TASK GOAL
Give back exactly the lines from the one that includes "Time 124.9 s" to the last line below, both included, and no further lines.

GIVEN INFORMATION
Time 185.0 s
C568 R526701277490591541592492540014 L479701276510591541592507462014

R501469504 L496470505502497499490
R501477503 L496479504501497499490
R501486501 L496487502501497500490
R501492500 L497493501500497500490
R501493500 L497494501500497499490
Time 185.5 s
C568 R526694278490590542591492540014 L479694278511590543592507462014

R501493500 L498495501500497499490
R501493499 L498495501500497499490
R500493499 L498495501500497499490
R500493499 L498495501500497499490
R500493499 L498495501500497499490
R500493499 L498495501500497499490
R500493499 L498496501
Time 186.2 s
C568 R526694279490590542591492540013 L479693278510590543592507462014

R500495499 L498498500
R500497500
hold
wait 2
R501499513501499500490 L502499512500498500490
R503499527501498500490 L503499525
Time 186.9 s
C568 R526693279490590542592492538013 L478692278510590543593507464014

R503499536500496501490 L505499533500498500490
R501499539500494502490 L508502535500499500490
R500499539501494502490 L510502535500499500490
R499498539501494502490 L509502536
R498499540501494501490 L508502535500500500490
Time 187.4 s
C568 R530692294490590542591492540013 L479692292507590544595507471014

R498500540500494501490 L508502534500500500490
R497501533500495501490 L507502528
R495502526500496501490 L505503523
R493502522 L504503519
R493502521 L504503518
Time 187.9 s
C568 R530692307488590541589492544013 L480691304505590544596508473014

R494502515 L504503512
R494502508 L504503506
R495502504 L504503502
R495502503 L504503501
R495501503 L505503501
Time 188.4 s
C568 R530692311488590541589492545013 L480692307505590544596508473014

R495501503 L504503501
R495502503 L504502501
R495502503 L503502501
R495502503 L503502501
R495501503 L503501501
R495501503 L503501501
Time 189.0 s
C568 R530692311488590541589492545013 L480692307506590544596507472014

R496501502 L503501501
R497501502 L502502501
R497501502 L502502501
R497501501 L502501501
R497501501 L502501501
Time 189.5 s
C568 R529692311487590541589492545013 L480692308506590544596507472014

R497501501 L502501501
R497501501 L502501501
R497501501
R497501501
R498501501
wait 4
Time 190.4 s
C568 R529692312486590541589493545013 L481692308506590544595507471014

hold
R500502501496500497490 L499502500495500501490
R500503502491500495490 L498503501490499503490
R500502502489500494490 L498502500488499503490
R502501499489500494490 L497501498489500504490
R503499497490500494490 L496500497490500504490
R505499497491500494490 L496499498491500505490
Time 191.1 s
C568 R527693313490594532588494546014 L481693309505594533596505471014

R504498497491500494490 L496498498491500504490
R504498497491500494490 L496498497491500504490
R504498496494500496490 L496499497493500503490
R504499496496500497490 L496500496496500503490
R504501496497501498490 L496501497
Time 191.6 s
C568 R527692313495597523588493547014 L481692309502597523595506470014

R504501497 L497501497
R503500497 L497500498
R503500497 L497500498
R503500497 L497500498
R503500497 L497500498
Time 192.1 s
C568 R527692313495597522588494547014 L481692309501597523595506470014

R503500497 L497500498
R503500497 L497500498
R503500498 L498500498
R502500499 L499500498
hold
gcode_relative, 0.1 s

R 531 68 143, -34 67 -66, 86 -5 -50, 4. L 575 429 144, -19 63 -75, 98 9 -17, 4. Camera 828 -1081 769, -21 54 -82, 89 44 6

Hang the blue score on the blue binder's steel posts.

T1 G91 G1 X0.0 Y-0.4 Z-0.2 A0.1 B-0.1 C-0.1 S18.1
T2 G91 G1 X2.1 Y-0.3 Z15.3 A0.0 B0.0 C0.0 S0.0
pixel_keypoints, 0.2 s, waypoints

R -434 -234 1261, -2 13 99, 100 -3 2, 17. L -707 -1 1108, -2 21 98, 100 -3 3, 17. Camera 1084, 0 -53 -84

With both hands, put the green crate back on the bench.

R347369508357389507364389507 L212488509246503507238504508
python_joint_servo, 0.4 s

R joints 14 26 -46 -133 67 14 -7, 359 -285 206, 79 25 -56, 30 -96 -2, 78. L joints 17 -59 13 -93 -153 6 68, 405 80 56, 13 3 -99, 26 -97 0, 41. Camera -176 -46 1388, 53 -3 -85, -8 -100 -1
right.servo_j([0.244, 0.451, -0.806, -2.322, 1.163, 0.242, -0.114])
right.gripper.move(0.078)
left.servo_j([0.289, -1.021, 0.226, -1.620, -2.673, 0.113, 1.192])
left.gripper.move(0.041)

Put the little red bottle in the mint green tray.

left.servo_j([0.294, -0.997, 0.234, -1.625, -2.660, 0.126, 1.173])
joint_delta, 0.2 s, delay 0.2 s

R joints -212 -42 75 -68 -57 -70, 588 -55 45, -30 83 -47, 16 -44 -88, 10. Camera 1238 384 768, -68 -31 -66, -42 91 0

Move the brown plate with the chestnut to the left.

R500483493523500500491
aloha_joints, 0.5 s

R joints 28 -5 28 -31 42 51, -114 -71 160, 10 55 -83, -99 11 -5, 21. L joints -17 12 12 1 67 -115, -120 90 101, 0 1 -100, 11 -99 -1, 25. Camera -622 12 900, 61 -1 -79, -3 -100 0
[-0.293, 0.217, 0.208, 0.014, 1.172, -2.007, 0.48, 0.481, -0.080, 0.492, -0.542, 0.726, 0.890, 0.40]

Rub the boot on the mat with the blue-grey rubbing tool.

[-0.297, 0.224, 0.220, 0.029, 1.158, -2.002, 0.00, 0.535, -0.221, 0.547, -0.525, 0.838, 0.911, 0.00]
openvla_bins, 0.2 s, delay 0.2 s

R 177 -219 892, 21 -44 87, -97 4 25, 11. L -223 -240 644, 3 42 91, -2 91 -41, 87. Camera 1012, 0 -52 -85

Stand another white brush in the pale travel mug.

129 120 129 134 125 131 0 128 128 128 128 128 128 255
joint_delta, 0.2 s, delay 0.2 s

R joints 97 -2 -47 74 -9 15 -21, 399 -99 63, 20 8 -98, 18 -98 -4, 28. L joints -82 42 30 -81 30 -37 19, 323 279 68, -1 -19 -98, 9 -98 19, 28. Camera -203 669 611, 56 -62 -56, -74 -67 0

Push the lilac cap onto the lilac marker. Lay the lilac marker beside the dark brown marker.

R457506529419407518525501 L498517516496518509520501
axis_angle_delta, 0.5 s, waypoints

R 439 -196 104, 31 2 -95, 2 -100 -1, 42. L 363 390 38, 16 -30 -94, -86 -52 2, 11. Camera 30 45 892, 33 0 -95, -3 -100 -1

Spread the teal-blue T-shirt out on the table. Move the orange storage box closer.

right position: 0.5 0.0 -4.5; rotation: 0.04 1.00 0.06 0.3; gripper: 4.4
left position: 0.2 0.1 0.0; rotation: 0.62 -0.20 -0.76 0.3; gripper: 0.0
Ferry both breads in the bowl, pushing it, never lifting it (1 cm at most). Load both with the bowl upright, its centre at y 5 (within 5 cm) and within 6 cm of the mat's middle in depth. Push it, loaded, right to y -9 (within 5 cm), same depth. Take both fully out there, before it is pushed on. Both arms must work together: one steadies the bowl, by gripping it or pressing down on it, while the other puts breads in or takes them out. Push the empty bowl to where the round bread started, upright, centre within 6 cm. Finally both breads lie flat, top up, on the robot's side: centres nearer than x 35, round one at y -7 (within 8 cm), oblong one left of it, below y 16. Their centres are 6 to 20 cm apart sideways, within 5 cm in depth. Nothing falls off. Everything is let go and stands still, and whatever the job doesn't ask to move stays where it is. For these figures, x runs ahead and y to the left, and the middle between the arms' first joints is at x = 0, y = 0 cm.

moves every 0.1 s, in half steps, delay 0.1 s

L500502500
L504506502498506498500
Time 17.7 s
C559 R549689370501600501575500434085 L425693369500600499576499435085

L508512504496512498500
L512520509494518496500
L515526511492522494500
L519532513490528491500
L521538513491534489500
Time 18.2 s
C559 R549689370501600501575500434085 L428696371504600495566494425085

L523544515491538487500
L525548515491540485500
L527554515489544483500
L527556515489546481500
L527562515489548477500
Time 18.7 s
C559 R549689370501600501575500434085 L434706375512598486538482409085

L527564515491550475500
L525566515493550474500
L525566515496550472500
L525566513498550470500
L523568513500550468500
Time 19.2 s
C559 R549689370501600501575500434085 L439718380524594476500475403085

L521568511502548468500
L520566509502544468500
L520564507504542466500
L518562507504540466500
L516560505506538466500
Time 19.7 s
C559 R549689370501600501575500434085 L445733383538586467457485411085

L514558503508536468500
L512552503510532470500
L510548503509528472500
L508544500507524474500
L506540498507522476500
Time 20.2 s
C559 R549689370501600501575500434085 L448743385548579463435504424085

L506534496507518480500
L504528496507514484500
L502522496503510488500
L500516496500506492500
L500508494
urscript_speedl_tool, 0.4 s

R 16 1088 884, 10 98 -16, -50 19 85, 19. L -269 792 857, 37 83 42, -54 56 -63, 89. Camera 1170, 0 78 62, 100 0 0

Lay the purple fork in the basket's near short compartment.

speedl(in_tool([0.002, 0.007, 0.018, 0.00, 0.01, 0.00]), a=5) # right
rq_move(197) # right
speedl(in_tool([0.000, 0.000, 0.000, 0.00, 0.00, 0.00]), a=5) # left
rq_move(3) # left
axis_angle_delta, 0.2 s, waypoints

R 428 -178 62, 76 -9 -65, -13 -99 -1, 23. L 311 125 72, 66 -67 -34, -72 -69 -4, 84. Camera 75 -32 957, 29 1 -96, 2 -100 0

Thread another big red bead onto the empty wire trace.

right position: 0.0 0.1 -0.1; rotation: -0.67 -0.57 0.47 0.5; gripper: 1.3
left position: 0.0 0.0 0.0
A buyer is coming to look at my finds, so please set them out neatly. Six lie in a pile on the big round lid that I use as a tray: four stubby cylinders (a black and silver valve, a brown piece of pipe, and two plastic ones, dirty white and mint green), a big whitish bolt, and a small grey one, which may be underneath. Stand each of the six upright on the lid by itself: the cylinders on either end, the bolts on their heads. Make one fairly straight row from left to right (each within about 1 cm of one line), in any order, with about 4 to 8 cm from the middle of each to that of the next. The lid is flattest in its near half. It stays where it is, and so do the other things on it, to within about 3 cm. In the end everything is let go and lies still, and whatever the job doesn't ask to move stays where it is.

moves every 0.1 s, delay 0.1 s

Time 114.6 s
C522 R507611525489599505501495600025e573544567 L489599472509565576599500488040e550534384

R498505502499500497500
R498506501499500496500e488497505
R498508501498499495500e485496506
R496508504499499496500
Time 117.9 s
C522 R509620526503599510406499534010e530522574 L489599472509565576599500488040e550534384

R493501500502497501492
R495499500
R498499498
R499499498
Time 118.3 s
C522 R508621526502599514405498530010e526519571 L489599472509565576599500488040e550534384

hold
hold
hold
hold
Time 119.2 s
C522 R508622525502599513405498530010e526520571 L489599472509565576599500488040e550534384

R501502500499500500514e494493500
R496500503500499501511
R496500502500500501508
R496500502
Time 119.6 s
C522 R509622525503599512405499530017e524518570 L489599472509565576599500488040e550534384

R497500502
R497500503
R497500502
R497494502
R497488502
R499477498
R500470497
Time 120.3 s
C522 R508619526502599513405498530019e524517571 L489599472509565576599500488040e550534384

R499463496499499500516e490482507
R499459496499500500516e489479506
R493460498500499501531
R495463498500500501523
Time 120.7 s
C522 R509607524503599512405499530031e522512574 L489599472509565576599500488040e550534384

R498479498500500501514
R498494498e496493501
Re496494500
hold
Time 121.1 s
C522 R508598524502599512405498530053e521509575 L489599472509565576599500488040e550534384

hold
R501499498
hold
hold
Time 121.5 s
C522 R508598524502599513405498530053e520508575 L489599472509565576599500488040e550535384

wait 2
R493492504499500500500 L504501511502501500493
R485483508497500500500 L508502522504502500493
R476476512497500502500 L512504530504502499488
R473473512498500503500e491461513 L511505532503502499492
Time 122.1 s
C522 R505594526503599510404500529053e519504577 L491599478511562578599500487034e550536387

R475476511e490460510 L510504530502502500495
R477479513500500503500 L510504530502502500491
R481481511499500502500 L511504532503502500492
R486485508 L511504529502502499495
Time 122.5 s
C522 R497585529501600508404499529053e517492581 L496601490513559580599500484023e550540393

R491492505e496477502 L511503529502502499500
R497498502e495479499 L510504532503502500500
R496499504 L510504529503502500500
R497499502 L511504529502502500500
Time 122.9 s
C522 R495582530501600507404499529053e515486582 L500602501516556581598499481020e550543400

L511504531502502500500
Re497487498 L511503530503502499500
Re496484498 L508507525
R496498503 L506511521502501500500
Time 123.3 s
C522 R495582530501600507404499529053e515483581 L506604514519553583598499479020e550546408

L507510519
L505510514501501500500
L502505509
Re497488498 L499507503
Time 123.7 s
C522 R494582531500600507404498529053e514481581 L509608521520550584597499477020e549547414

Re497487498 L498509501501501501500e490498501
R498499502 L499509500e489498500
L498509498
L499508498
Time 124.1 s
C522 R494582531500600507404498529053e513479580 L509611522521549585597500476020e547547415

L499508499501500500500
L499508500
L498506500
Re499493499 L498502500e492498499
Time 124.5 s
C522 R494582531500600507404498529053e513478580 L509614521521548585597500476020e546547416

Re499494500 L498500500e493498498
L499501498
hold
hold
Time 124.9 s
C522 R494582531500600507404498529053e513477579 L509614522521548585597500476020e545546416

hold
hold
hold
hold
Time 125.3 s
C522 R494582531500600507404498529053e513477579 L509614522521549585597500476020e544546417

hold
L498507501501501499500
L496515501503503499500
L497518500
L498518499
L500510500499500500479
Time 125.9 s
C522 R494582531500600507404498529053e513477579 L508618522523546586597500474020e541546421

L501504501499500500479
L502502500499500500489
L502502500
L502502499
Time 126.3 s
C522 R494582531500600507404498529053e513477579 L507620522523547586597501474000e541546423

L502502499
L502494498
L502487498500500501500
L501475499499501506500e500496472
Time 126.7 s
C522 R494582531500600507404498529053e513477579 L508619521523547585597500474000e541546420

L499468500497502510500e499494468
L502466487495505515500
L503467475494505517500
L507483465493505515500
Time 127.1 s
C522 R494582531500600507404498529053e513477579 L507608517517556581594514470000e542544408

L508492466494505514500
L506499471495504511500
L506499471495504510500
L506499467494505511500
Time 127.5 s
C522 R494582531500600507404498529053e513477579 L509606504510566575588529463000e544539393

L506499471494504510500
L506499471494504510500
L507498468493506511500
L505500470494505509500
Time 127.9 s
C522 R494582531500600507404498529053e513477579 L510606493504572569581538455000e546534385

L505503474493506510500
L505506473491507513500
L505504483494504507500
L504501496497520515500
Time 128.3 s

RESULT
Time 124.9 s
C522 R494582531500600507404498529053e513477579 L509614522521548585597500476020e545546416

hold
hold
hold
hold
Time 125.3 s
C522 R494582531500600507404498529053e513477579 L509614522521549585597500476020e544546417

hold
L498507501501501499500
L496515501503503499500
L497518500
L498518499
L500510500499500500479
Time 125.9 s
C522 R494582531500600507404498529053e513477579 L508618522523546586597500474020e541546421

L501504501499500500479
L502502500499500500489
L502502500
L502502499
Time 126.3 s
C522 R494582531500600507404498529053e513477579 L507620522523547586597501474000e541546423

L502502499
L502494498
L502487498500500501500
L501475499499501506500e500496472
Time 126.7 s
C522 R494582531500600507404498529053e513477579 L508619521523547585597500474000e541546420

L499468500497502510500e499494468
L502466487495505515500
L503467475494505517500
L507483465493505515500
Time 127.1 s
C522 R494582531500600507404498529053e513477579 L507608517517556581594514470000e542544408

L508492466494505514500
L506499471495504511500
L506499471495504510500
L506499467494505511500
Time 127.5 s
C522 R494582531500600507404498529053e513477579 L509606504510566575588529463000e544539393

L506499471494504510500
L506499471494504510500
L507498468493506511500
L505500470494505509500
Time 127.9 s
C522 R494582531500600507404498529053e513477579 L510606493504572569581538455000e546534385

L505503474493506510500
L505506473491507513500
L505504483494504507500
L504501496497520515500
Time 128.3 s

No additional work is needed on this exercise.